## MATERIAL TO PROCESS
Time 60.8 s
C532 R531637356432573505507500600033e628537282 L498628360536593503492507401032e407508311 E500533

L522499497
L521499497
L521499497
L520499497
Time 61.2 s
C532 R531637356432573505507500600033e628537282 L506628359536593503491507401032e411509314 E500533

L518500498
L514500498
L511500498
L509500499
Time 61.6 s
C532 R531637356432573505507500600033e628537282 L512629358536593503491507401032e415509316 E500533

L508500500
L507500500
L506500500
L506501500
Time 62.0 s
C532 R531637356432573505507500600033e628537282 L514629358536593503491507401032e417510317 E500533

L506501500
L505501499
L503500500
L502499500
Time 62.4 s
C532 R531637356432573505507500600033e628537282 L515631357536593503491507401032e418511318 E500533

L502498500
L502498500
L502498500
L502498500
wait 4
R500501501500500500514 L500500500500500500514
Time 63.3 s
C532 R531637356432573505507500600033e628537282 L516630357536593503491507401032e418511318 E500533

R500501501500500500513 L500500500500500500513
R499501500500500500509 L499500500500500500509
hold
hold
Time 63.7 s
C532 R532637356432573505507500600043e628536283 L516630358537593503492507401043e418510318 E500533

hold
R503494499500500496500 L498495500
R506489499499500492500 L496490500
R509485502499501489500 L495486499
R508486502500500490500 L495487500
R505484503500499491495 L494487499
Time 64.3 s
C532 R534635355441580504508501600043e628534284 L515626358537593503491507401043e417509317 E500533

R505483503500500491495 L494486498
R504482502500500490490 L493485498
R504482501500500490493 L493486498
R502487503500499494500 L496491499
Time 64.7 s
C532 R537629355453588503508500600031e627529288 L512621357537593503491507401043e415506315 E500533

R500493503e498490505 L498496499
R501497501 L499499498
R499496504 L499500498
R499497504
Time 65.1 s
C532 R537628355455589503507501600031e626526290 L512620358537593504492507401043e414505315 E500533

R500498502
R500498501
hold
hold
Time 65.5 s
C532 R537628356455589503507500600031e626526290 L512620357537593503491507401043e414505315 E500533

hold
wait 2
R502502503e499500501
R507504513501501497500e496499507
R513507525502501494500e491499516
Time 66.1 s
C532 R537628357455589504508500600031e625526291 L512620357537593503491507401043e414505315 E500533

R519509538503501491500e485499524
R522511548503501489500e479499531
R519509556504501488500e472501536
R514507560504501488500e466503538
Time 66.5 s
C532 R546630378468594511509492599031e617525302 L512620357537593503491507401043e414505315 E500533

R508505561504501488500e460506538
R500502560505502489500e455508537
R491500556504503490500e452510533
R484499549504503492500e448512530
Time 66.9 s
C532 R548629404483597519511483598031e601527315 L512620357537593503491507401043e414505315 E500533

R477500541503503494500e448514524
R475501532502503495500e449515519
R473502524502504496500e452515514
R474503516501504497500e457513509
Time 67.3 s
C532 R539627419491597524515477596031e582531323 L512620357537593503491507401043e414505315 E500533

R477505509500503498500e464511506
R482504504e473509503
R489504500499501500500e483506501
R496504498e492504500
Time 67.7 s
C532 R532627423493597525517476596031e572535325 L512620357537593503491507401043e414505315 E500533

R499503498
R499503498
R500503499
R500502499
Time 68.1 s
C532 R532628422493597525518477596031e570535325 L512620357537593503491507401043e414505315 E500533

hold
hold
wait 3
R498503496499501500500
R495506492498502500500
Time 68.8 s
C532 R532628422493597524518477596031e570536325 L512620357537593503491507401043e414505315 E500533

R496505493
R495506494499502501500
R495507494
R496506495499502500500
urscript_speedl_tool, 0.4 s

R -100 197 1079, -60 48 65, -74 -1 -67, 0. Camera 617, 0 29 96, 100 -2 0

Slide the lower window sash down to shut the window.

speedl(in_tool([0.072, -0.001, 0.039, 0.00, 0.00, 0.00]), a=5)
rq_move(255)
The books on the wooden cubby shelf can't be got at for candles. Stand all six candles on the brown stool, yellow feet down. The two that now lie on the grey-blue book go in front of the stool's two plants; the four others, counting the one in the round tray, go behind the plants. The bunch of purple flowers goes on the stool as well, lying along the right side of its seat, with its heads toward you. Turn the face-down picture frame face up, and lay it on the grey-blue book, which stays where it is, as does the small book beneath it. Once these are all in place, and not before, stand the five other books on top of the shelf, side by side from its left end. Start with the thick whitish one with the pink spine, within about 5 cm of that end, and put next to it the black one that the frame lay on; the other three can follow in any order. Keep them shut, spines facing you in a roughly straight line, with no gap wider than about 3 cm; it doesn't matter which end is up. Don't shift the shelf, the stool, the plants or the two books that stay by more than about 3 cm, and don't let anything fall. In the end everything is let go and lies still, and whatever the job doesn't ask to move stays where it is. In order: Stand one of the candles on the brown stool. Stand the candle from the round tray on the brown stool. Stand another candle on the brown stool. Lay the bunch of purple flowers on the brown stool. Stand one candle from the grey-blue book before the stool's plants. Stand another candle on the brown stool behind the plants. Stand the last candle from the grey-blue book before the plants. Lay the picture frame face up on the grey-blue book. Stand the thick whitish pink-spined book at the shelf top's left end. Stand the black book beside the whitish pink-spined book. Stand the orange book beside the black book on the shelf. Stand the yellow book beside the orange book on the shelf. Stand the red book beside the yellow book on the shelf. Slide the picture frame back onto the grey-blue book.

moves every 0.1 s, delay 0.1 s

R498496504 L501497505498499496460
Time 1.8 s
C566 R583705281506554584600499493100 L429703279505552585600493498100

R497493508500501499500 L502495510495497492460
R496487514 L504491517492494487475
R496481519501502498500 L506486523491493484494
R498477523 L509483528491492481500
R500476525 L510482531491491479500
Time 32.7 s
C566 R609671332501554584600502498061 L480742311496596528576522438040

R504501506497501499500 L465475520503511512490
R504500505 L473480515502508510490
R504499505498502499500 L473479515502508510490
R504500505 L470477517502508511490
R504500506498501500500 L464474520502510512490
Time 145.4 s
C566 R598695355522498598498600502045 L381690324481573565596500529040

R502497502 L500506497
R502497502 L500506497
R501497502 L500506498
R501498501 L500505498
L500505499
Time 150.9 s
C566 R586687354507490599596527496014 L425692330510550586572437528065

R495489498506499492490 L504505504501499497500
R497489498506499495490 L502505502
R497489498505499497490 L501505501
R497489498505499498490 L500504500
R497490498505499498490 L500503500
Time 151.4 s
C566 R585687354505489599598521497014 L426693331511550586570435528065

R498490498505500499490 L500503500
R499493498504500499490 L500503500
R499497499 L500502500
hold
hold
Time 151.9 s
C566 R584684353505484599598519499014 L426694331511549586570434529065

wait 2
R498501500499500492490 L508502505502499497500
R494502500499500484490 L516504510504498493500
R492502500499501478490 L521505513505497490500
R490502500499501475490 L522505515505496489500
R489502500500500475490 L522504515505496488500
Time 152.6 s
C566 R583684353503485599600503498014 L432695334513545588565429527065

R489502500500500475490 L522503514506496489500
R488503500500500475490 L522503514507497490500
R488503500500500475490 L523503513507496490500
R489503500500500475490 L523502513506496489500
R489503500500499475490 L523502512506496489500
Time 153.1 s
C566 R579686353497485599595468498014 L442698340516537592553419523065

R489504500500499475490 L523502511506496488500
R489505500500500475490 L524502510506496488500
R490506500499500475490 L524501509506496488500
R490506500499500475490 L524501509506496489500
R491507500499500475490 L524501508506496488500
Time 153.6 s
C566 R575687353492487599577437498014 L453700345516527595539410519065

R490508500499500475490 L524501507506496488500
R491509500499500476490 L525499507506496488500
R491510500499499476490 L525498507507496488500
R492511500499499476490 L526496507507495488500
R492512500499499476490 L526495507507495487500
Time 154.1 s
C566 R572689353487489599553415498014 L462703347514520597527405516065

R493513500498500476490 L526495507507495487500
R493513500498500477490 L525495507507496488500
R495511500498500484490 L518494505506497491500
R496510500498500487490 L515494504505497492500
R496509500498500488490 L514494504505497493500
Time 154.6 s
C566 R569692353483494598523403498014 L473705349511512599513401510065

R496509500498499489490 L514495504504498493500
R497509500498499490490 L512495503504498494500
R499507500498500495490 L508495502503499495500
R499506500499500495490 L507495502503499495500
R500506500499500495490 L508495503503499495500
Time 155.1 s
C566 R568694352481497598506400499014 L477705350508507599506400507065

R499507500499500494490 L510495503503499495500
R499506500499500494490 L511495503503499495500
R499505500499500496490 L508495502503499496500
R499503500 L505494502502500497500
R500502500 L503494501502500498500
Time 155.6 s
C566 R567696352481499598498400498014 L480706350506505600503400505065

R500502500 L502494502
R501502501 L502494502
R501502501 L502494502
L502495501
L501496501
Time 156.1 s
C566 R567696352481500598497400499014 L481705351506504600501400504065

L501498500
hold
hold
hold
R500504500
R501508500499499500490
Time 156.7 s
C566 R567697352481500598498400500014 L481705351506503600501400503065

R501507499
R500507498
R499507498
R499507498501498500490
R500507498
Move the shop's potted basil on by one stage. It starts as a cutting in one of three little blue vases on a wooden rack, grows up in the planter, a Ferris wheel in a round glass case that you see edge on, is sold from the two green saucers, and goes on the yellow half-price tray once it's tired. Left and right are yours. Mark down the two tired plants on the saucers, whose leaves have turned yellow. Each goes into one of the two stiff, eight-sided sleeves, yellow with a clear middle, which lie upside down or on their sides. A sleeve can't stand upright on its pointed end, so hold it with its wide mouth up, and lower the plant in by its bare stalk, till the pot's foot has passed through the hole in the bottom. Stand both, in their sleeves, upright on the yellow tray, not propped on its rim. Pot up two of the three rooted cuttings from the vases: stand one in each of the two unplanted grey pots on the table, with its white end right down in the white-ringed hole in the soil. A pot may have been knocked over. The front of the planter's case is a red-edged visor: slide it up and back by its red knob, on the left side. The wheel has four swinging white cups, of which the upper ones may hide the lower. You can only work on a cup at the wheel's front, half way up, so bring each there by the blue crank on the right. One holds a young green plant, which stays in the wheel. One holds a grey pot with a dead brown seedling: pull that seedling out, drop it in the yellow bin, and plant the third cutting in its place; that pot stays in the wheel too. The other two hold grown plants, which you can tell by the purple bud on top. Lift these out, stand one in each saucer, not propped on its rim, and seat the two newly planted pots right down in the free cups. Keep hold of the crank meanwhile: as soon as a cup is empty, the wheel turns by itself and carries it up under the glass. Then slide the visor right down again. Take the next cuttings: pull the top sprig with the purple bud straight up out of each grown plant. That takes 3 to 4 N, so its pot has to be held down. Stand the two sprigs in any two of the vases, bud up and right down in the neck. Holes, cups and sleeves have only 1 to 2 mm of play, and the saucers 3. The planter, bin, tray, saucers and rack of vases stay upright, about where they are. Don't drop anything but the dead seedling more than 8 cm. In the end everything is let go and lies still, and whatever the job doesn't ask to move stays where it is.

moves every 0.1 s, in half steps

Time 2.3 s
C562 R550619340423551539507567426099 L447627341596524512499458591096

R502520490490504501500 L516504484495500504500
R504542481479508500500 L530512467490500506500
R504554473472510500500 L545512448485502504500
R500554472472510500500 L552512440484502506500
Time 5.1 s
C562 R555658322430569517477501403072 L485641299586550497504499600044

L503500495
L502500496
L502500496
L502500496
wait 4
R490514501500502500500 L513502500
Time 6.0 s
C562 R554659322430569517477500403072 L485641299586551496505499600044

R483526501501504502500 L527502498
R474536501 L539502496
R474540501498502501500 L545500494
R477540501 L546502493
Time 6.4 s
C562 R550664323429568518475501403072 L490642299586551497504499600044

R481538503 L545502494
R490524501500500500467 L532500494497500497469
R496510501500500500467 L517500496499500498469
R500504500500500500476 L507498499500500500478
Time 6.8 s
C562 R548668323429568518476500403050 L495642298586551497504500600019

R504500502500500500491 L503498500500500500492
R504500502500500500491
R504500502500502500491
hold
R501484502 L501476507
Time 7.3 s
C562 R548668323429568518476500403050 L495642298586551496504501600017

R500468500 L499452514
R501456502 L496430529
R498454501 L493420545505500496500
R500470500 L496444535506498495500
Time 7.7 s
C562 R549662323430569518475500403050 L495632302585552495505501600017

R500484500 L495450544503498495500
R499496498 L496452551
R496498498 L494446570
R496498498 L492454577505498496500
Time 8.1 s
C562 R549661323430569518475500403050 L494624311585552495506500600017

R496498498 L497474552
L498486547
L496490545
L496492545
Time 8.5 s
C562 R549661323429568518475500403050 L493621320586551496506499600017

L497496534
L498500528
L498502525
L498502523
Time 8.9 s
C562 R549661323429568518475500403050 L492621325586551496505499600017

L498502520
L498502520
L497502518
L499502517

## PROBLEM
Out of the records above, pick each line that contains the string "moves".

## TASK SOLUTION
moves every 0.1 s, delay 0.1 s
moves every 0.1 s, in half steps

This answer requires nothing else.